I know I’ve touched on ideas of art and truth before, but it’s something I frequently find myself returning to.  I suppose as someone who’s read “The Origin of the Work of Art” three times now it’s fairly well ingrained in my mind.  This time I’ve been thinking about history paintings and truth.  History paintings were a huge source of commissions for artists for a long time.  Yet for many of the subjects being depicted the artist was not present or even alive at the time. So how can these pieces contain the truth?

            Indeed it seems almost impossible for these paintings to contain the truth.  They were created by people who weren’t even there and often commissioned by people who planned to use the piece in some way to promote their own personal and/or political agenda.  Doesn’t sound like there’s much truth there.  I think the key lies in the difference between “truthful” and “the truth.” So yes, many of these paintings are not “truthful.”  They may represent people and events that actually existed/occurred, but the scene itself is the invention of the artist’s imagination.

            But this does not mean that the painting doesn’t still contain “the truth.”  A good history painting, while perhaps not historically accurate, should still capture the spirit and essence of the time/scene/event it is representing.  And it is there in which the truth lay.  Did Washington really look like that crossing the Delaware?  Probably not.  But does the painting capture the spirit of the American Revolution?  Absolutely.  There’s an essence to that painting that captures the truth of the time.  It is not truthful, yet it still contains the truth.
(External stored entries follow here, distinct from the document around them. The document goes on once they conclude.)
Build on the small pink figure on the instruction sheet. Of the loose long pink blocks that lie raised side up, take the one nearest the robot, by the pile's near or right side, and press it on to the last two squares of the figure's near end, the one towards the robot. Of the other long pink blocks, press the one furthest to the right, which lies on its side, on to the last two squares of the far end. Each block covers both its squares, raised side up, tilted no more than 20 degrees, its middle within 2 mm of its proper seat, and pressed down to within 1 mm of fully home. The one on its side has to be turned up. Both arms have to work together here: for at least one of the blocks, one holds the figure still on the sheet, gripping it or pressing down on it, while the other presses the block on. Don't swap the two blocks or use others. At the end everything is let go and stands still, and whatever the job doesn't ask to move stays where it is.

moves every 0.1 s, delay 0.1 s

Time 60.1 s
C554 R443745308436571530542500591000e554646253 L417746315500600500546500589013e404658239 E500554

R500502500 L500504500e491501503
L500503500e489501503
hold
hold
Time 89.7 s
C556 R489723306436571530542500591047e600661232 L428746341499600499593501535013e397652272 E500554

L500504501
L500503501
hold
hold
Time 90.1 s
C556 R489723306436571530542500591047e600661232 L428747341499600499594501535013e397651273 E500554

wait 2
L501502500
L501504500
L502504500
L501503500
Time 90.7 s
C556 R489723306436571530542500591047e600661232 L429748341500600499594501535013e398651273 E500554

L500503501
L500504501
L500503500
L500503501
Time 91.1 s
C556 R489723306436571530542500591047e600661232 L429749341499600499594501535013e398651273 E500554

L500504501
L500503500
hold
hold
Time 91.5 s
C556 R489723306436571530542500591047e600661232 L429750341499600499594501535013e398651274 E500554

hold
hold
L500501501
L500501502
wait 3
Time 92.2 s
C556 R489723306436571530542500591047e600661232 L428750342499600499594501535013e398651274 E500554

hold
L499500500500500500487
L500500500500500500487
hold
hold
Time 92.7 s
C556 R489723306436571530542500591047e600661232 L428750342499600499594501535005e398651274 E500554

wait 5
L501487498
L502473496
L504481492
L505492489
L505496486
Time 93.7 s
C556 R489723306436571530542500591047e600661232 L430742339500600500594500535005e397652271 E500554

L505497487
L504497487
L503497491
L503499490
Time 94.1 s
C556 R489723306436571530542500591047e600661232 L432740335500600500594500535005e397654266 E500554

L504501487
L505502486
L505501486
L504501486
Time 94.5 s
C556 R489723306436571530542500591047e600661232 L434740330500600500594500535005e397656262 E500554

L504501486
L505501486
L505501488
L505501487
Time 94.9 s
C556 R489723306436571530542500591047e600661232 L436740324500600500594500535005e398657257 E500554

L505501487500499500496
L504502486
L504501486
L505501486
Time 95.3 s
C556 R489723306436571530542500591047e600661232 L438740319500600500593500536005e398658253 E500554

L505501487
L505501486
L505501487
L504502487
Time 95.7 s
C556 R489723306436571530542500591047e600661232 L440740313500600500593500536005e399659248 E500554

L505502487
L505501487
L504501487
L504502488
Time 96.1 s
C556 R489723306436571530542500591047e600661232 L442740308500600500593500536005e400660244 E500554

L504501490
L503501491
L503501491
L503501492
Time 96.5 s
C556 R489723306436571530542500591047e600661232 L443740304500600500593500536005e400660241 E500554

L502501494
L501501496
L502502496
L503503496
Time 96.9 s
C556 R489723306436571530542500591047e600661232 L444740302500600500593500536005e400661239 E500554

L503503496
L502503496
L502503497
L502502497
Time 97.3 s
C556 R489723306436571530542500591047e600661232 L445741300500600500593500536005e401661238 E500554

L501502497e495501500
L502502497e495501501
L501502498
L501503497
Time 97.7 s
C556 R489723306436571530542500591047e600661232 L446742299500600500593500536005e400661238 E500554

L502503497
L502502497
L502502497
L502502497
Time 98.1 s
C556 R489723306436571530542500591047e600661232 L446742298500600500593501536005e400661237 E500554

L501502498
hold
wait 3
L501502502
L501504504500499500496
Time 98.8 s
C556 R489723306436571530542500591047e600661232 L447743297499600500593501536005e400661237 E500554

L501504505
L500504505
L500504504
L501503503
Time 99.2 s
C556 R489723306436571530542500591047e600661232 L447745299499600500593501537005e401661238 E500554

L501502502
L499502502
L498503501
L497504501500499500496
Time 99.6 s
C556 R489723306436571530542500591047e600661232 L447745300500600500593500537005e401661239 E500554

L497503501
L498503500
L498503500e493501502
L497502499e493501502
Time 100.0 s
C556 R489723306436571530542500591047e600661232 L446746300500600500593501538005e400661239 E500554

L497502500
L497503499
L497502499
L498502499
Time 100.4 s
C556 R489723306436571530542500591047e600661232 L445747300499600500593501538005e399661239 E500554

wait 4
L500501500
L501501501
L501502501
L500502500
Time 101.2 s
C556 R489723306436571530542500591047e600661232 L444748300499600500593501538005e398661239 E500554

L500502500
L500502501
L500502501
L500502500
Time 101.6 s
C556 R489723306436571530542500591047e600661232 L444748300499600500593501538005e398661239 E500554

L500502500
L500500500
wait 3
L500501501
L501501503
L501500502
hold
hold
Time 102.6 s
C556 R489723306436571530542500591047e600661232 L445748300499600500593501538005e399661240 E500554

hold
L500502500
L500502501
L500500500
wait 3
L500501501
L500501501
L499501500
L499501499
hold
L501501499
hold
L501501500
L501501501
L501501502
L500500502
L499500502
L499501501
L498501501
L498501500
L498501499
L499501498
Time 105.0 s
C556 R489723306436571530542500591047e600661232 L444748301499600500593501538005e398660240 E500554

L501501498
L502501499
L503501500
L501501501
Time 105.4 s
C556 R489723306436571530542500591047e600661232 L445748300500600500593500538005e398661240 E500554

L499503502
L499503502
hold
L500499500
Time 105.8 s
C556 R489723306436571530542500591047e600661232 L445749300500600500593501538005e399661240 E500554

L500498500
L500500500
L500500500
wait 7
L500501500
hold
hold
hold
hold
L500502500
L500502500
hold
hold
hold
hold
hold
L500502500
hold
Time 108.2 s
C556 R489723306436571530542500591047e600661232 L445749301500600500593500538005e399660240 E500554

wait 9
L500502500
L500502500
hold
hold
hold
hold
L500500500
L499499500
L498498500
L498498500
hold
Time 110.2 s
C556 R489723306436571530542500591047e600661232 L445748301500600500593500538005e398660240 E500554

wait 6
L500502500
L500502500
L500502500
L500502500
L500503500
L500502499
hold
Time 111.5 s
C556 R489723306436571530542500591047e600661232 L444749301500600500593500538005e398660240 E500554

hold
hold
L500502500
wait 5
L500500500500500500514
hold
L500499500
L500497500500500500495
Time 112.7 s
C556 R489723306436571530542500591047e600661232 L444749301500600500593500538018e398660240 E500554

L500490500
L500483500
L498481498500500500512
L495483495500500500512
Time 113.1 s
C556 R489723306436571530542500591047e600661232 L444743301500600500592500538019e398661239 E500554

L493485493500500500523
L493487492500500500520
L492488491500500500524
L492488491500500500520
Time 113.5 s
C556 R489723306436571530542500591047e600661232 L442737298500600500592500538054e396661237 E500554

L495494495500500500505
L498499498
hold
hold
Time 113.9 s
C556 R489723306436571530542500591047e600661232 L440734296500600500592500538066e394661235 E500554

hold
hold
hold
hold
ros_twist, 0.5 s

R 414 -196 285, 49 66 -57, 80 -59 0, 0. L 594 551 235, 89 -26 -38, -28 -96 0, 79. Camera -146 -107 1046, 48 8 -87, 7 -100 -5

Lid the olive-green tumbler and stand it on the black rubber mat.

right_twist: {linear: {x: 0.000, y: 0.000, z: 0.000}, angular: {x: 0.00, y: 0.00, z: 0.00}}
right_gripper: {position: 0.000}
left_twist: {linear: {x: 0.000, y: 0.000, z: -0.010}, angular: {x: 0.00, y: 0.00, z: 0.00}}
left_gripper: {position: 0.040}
            The danger arises (and I suppose I’m getting a bit Platonic here) when people take these pieces as historical fact.  The truth of the spirit gets confused for the truth of the scene/historical accuracy.  Appreciate art for capturing the truth of its time.  But don’t assume the piece is truthful.  It seems that far too few people really know/understand how much and for how long art has been used as personal and political propaganda.  Even when not intended as propaganda, as long as it’s being produced by a human being, every piece of art carries with it some kind of bias.  And it’s so important to remember that when looking at art.  Not that these biases necessarily take away from the truth the piece may contain, in fact it may even add to it.  But it can effect and possible take away from the truthfulness. 

Washington Crossing the Delaware, Emanuel Gottlieb Leutze, 1851, oil on canvas.

“Almost done with this painting?  I’ve got places to be!”